Michael J. Veshecco, Dist. Atty., Erie, for appellee.
Nix, C.j., and Larsen, Flaherty, McDermott, Hutchinson, Zappala and Papadakos, JJ. Zappala, J., concurred in the result. Nix, C.j., filed a dissenting opinion.
On October 23, 1981, appellant Joseph Thomas Szuchon was found guilty by a jury of murder of the first degree, three counts of kidnapping, two counts of terroristic threats and two counts of recklessly endangering another person. In the penalty phase of the bifurcated proceeding conducted pursuant to the Sentencing Code, 42 Pa.C.S.A. § 9711, the same jury sentenced appellant to death for the murder of Judy Lynn Snyder.*fn1 Post-verdict motions were filed and denied by the Court of Common Pleas of Erie County and this automatic appeal followed. 42 Pa.C.S.A. §§ 9711(h)(1) and 722(4) and Pa.R.A.P. Rule 702(b).

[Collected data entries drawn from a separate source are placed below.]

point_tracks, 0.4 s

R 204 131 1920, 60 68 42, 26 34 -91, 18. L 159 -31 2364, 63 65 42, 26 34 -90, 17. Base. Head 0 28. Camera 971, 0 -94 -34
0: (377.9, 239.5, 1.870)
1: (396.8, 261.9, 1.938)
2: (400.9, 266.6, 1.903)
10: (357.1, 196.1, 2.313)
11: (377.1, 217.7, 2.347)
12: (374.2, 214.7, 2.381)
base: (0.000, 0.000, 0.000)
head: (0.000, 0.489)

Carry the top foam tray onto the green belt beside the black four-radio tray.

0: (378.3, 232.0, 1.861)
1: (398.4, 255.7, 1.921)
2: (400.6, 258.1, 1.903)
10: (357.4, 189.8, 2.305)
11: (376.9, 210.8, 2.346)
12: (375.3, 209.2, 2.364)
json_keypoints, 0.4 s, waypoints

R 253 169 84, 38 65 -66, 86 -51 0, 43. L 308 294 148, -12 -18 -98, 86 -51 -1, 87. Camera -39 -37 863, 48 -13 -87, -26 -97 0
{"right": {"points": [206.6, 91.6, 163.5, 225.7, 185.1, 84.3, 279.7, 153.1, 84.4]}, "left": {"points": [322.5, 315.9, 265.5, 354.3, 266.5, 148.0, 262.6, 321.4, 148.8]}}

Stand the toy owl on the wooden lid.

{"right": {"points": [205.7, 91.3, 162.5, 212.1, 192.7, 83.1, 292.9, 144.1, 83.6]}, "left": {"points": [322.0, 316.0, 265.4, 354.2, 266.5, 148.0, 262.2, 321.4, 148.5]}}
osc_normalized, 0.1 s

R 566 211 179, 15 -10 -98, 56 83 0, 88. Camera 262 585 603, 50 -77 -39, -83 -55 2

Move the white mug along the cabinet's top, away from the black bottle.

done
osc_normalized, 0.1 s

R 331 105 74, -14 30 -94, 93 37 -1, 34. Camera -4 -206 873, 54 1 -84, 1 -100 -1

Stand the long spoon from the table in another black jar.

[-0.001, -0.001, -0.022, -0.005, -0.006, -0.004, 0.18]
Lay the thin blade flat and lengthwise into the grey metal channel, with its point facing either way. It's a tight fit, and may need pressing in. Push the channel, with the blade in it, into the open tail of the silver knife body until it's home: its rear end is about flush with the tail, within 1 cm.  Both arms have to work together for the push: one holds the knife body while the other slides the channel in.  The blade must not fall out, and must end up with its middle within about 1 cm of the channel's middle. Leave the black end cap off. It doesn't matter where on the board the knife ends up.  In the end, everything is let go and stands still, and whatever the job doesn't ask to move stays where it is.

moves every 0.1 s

The events culminating in an evening of terror on April 14, 1981 for three young people in Erie County began with
the breakdown of appellant's relationship with Judy Lynn Snyder and his inability to deal with that breakdown. Appellant and Ms. Snyder had been involved in a stormy relationship over a period of several years, including periods of time in which they lived together in California and in Philadelphia. Toward the end of 1980, Ms. Snyder left appellant in Philadelphia and returned to her parents' home in Erie.
Refusing to accept that the relationship was over, appellant began to harass Ms. Snyder with telephone calls at her parents' home. Appellant's love for Judy Snyder progressively transformed to hatred and he began to tell various people how he was going to kill her with a Winchester rifle or cut her from ear to ear -- if he could not have her, no one would. Eventually, appellant returned to Erie to pursue Ms. Snyder.
In Erie, appellant continued to harass Judy Snyder at her parents' home, with Erie police being dispatched to the home on two occasions to remove appellant from the premises. Appellant also continued to tell others that he intended to kill Ms. Snyder as well as her "boyfriend". Finally, on April 14, 1981, appellant purchased a Winchester rifle from Gorenflo's Gunsmith in Erie, purchased bullets from the Erie Sport Store, loaded the rifle and drove to the Bottom Line, a restaurant/tavern where Judy Snyder was working.
Appellant parked in the lot of the Bottom Line and read a newspaper while he waited for Ms. Snyder to get off work. When her shift was finished, she and two friends, Aldo DeSanto and Mary Sadowski, left the Bottom Line to go to Judy's car, whereupon the three were confronted by appellant, holding the Winchester and stating "If you all don't get into the car, I'll blow your fucking heads off." Notes of Testimony (N.T.) October 16, 1981 at 70 (testimony of Aldo DeSanto) and at 154-55 (testimony of Mary Sadowski). All four then got in Ms. Snyder's car with Judy driving, Mary in the front passenger seat, and Aldo in the back seat with appellant.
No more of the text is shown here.